Powell was arrested and charged with second-degree murder in January 2012 – a year after the toddler’s death.     



An Associated Press investigation found that police and social workers had been aware of reports Aubrey was being mistreated while she was staying with Powell. Two months before Aubrey died, authorities removed a different child from Powell’s home because of unsafe conditions, but left Aubrey behind.

Two Swain County social service workers have been charged with falsifying records and indicted on obstruction of justice charges in Aubrey’s death. They are accused of falsifying records to make it appear as though the department had done a thorough investigation into allegations that Aubrey was being abused.
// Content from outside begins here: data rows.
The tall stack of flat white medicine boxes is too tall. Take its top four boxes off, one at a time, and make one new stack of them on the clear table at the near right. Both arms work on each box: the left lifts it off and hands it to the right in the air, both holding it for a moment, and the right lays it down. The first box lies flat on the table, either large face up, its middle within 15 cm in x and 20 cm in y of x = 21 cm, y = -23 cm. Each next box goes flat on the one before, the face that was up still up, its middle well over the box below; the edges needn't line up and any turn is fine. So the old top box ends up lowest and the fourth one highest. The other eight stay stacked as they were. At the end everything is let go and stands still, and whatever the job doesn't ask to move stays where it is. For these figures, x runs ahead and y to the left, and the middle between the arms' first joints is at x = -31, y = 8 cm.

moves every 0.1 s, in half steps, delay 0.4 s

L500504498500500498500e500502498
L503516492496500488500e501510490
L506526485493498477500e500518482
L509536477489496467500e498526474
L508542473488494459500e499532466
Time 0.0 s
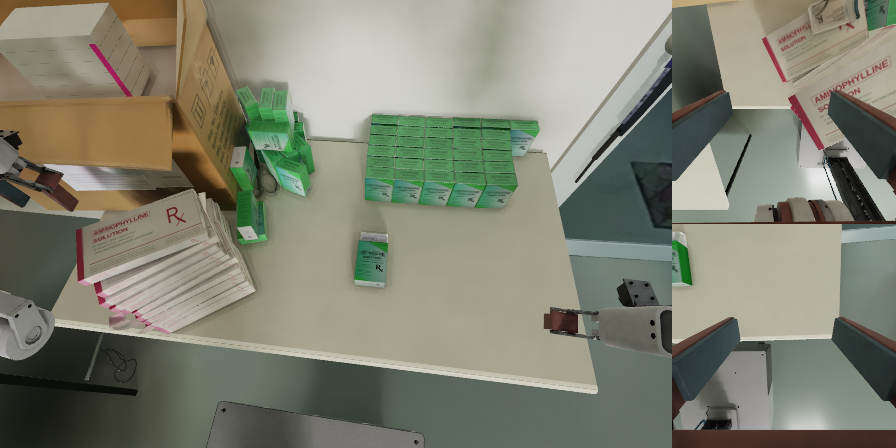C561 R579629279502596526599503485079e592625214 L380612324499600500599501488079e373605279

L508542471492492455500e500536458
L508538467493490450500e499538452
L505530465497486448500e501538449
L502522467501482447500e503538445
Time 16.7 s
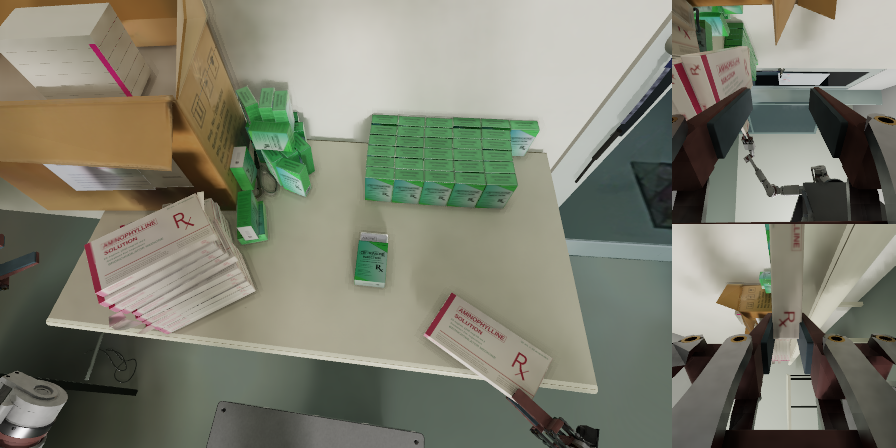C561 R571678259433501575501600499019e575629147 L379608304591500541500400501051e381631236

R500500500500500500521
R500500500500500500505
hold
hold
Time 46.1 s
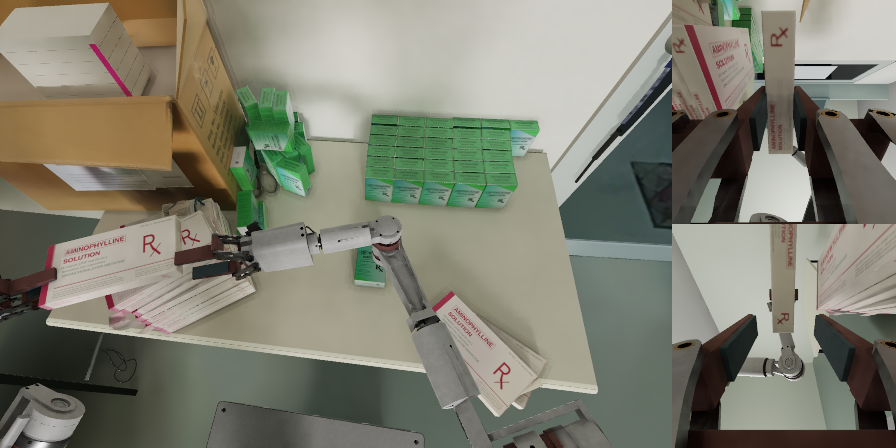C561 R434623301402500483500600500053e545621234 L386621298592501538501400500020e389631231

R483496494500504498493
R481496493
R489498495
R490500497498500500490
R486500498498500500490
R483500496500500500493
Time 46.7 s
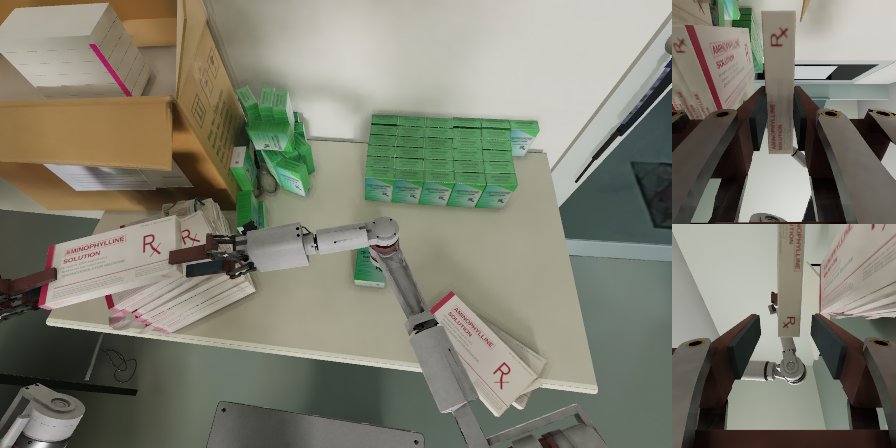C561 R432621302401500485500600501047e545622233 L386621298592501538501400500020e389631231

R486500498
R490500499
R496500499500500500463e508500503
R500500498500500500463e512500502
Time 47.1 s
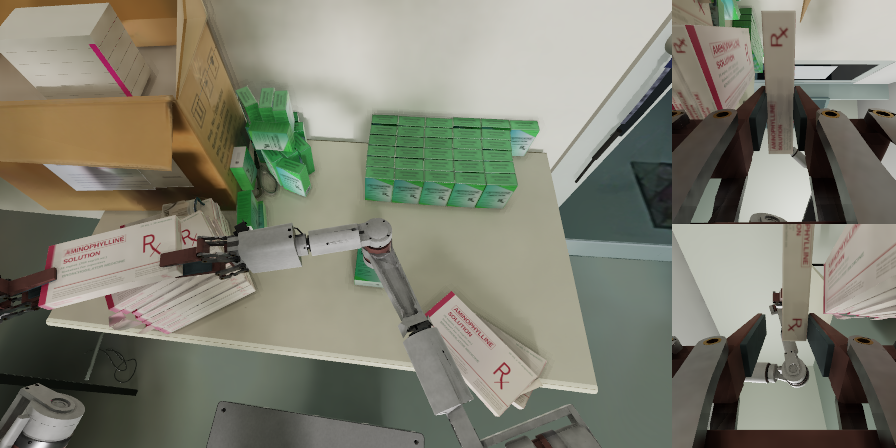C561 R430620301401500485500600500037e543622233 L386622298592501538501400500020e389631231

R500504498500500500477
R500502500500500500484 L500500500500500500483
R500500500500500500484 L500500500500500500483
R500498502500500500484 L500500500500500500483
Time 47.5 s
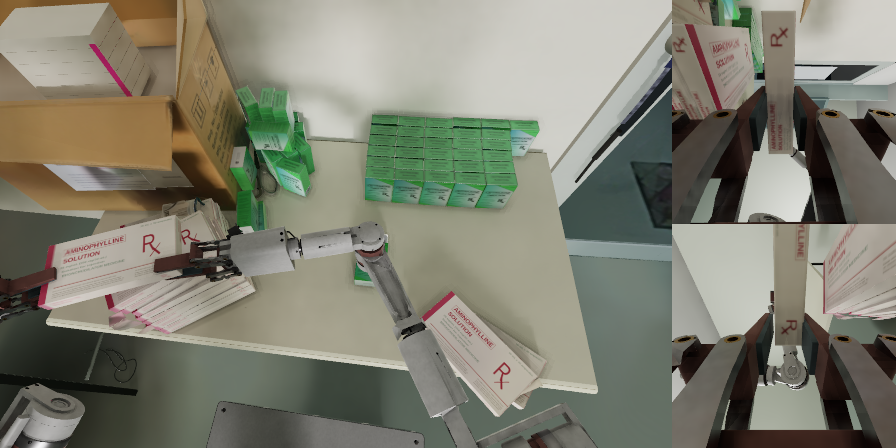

Wijewickrama said he doesn’t want to do anything to obstruct the criminal cases pending Powell or the social workers.

“But evidence based on the warrants show that some employees have engaged in bad behavior,” he said. “And we want to find out how high up the food chain that goes.”

The case stunned the community. Aubrey’s family, including the girl’s mother, Jasmine Littlejohn, pushed for justice. They wondered why it took so long for someone to be charged.

Littlejohn had asked Powell to take care of Aubrey before she reported to jail in April 2010 to await trial in a marijuana trafficking case. She was in jail when her daughter died.

According to the lawsuit, Powell “willfully neglected and abused” Aubrey. On the day she died. Powell left the toddler in a car seat for 12 hours “during which time she was not cared for or monitored, was not fed, was not given proper hydration.”